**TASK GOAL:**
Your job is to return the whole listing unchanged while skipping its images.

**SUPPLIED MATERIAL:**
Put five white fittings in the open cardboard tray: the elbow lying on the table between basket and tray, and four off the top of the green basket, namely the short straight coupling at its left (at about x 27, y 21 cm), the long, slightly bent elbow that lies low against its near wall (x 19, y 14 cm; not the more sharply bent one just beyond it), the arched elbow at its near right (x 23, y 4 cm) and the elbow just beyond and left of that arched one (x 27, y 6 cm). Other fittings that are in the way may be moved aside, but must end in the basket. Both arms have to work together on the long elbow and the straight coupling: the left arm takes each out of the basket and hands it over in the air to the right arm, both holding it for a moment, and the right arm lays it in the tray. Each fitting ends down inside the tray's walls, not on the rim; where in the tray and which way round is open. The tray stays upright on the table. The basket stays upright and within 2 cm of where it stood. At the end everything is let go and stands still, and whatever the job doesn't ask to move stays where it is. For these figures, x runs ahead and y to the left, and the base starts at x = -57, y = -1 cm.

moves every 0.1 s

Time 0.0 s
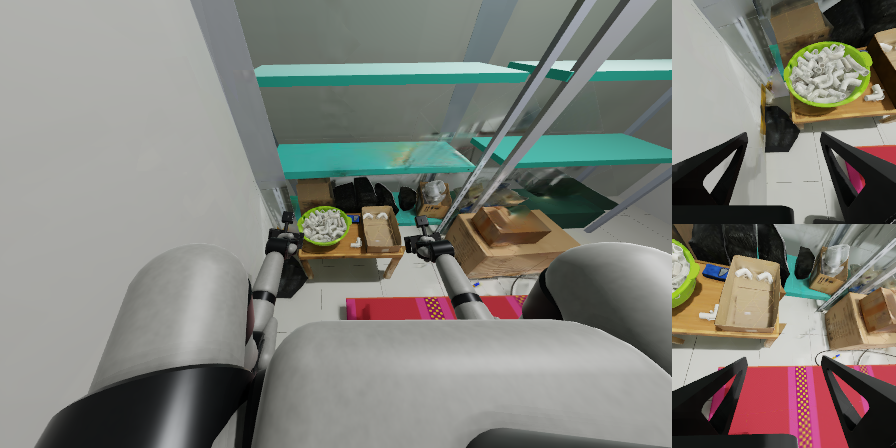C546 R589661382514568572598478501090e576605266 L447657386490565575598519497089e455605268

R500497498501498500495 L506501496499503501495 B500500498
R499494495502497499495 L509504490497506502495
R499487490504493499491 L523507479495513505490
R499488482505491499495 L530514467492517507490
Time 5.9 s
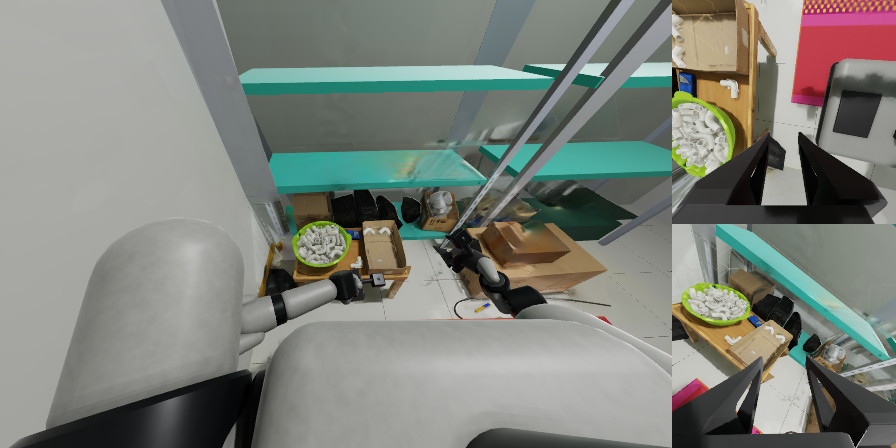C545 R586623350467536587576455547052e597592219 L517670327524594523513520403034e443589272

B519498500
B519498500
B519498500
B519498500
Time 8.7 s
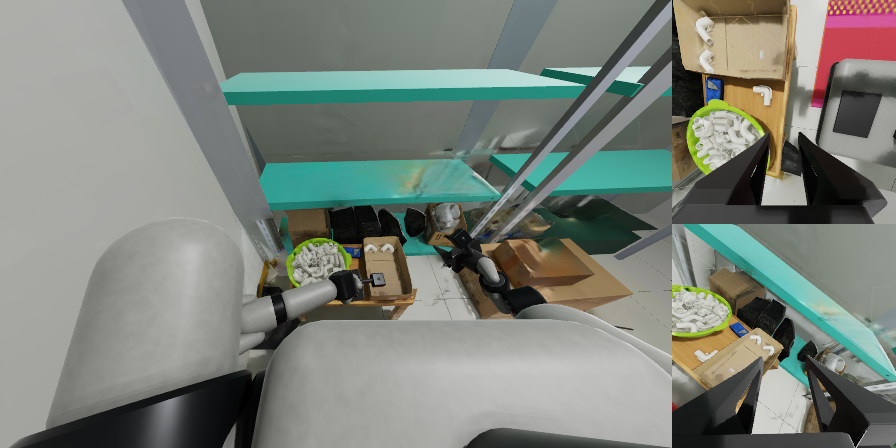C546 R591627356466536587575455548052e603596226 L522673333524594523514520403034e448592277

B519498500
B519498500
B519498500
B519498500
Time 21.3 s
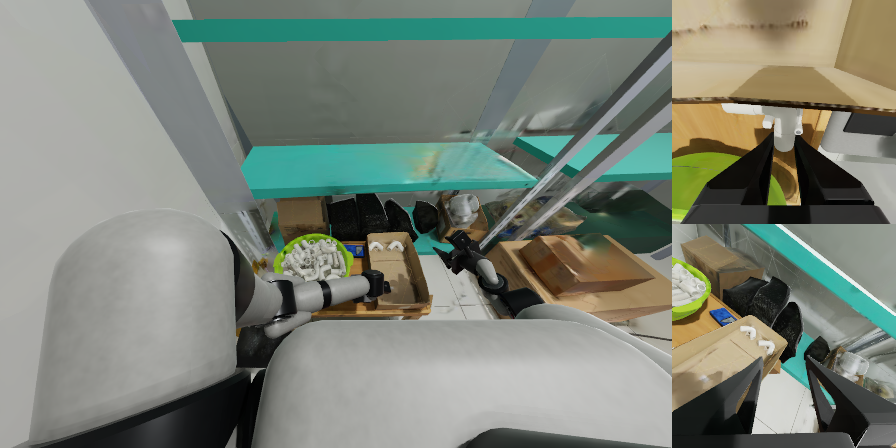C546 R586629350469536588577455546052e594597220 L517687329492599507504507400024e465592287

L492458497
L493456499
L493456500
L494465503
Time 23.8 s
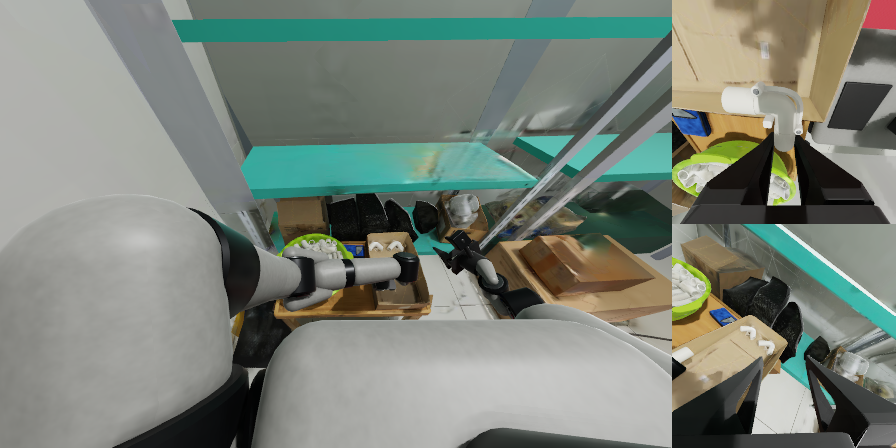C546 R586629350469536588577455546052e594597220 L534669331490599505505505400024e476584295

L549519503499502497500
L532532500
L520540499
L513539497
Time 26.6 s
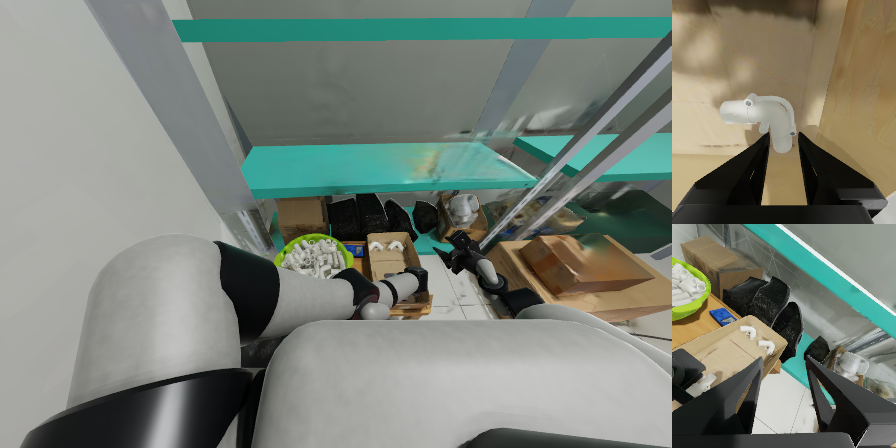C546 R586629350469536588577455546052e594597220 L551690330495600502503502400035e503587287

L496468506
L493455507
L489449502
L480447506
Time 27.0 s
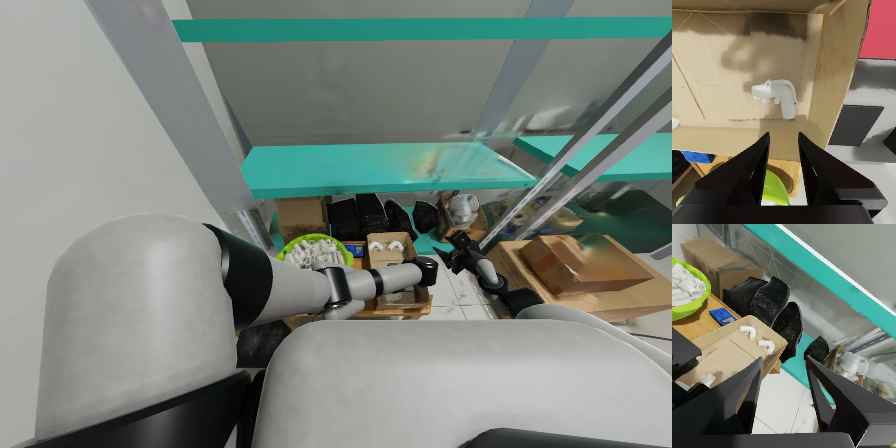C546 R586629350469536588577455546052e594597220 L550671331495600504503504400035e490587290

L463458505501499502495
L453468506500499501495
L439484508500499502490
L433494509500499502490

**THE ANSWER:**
Put five white fittings in the open cardboard tray: the elbow lying on the table between basket and tray, and four off the top of the green basket, namely the short straight coupling at its left (at about x 27, y 21 cm), the long, slightly bent elbow that lies low against its near wall (x 19, y 14 cm; not the more sharply bent one just beyond it), the arched elbow at its near right (x 23, y 4 cm) and the elbow just beyond and left of that arched one (x 27, y 6 cm). Other fittings that are in the way may be moved aside, but must end in the basket. Both arms have to work together on the long elbow and the straight coupling: the left arm takes each out of the basket and hands it over in the air to the right arm, both holding it for a moment, and the right arm lays it in the tray. Each fitting ends down inside the tray's walls, not on the rim; where in the tray and which way round is open. The tray stays upright on the table. The basket stays upright and within 2 cm of where it stood. At the end everything is let go and stands still, and whatever the job doesn't ask to move stays where it is. For these figures, x runs ahead and y to the left, and the base starts at x = -57, y = -1 cm.

moves every 0.1 s

Time 0.0 s
C546 R589661382514568572598478501090e576605266 L447657386490565575598519497089e455605268

R500497498501498500495 L506501496499503501495 B500500498
R499494495502497499495 L509504490497506502495
R499487490504493499491 L523507479495513505490
R499488482505491499495 L530514467492517507490
Time 5.9 s
C545 R586623350467536587576455547052e597592219 L517670327524594523513520403034e443589272

B519498500
B519498500
B519498500
B519498500
Time 8.7 s
C546 R591627356466536587575455548052e603596226 L522673333524594523514520403034e448592277

B519498500
B519498500
B519498500
B519498500
Time 21.3 s
C546 R586629350469536588577455546052e594597220 L517687329492599507504507400024e465592287

L492458497
L493456499
L493456500
L494465503
Time 23.8 s
C546 R586629350469536588577455546052e594597220 L534669331490599505505505400024e476584295

L549519503499502497500
L532532500
L520540499
L513539497
Time 26.6 s
C546 R586629350469536588577455546052e594597220 L551690330495600502503502400035e503587287

L496468506
L493455507
L489449502
L480447506
Time 27.0 s
C546 R586629350469536588577455546052e594597220 L550671331495600504503504400035e490587290

L463458505501499502495
L453468506500499501495
L439484508500499502490
L433494509500499502490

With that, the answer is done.